Trading card distributed by airlines

An airline trading card is a type of trading card depicting a commercial airplane (Note: With the exception of Frontier Airlines trading cards, which depict cartoon characters.) that is offered by an airline. Generally, it is used to promote interaction with airline crew because it can only be given out by a pilot. Several airlines offer trading cards, such as Southwest, Delta, Frontier, United, American, and Alaska Airlines.

==Examples==
===Delta Air Lines===
Delta Air Lines offers airplane trading cards of all of the plane types in its fleet; several customers have collected all 68. Ryan Gumm, the Senior Vice President of flight operations for Delta, reported that in 2024 over 3 million cards were distributed, saying that "this simple, yet impactful interaction between our pilots and customers elevates and enriches the flight experience – and has created meaningful connections and memorable moments along the way." The only instance in which Delta trading cards were not directly given by pilots was when the airline celebrated its 100th anniversary in 2025, and customers were able to get a two-card commemorative set upon purchasing a gift card.

===Spirit Airlines===
Spirit Airlines was one of the most recent airlines to introduce a trading card, doing so in February 2026. They depicted Spirit's Airbus aircraft.
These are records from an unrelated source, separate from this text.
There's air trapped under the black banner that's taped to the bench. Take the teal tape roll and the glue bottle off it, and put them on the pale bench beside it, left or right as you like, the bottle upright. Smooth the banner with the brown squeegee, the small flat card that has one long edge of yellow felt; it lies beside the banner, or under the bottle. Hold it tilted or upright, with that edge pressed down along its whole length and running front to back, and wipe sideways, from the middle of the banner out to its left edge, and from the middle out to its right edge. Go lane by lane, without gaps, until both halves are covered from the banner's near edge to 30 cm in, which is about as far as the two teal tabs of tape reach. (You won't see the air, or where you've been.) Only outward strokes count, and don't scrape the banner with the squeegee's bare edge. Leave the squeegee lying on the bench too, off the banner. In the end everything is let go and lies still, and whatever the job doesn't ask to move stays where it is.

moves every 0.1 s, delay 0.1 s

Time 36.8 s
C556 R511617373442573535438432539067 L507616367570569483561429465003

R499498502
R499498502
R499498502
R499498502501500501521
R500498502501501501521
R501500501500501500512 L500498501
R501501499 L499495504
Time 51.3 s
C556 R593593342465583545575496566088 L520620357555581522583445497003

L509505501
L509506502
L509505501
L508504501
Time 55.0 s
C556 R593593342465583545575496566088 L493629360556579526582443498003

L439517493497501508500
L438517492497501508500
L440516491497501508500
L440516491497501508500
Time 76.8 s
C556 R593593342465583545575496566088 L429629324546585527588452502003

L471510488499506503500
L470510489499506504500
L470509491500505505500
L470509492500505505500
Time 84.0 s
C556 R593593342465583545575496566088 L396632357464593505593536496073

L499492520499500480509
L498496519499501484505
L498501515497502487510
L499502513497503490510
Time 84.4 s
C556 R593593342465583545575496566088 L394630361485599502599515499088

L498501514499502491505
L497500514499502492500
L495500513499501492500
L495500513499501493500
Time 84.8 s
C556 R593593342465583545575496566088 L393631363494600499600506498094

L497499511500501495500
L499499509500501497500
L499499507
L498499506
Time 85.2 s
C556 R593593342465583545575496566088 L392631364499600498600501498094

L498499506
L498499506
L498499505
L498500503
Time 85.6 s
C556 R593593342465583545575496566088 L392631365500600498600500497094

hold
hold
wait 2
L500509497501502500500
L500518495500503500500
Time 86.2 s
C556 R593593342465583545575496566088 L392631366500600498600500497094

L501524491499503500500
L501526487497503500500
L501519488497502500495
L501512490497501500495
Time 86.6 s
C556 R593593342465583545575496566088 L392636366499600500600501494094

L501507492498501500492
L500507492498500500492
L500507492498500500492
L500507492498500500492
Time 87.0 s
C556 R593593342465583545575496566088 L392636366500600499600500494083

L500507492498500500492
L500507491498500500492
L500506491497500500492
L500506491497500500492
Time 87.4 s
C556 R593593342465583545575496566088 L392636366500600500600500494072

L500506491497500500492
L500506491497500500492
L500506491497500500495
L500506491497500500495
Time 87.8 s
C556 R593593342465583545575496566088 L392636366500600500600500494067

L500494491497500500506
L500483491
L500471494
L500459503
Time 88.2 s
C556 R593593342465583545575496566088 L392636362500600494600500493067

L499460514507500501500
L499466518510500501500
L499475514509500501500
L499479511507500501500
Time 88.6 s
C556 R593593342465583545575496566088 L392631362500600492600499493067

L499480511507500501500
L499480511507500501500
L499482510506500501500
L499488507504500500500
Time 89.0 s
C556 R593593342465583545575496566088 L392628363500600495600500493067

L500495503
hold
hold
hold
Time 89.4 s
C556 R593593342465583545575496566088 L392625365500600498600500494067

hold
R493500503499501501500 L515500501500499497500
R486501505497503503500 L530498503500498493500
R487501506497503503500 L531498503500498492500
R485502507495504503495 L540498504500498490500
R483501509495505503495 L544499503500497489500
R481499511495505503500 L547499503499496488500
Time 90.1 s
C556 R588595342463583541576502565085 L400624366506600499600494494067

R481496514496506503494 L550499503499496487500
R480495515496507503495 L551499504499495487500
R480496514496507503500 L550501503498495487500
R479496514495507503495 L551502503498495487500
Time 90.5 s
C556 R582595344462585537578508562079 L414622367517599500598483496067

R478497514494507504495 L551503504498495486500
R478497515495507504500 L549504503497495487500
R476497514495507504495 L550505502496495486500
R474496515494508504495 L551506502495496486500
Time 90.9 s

Spirit previously had digital trading cards.

===Alaska Airlines===
Alaska Airlines trading cards were first produced and offered in the 1990s; this continued after their merging with Hawaiian Airlines.

====Hawaiian Airlines====
Hawaiian Airlines only debuted trading cards following their merging with Alaska Airlines, in November 2025. Digital trading cards are available by scanning a QR code in the placard of an aircraft. Hawaiian uniquely offers another commemorative souvenir, "keiki" or "children's wings", badges resembling pilot's wings with the Hawaiian airline logo and the words "Future Pilot".

===Frontier Airlines===
Uniquely, Frontier Airlines' trading cards display cartoon characters instead of airplanes, such as Griz the Bear, Otto the Owl, and Flo the Flamingo.

===Southwest Airlines===
Southwest Airlines also offers trading cards; the most common trading card is of the "Heart One" livery, the livery used on most Southwest planes. Cards depict an image of the plane on the front and back, and on the back is information about the aircraft.

=== American Airlines ===
American Airlines recently unveiled a centennial-themed set of airline trading cards to celebrate 100 years of service.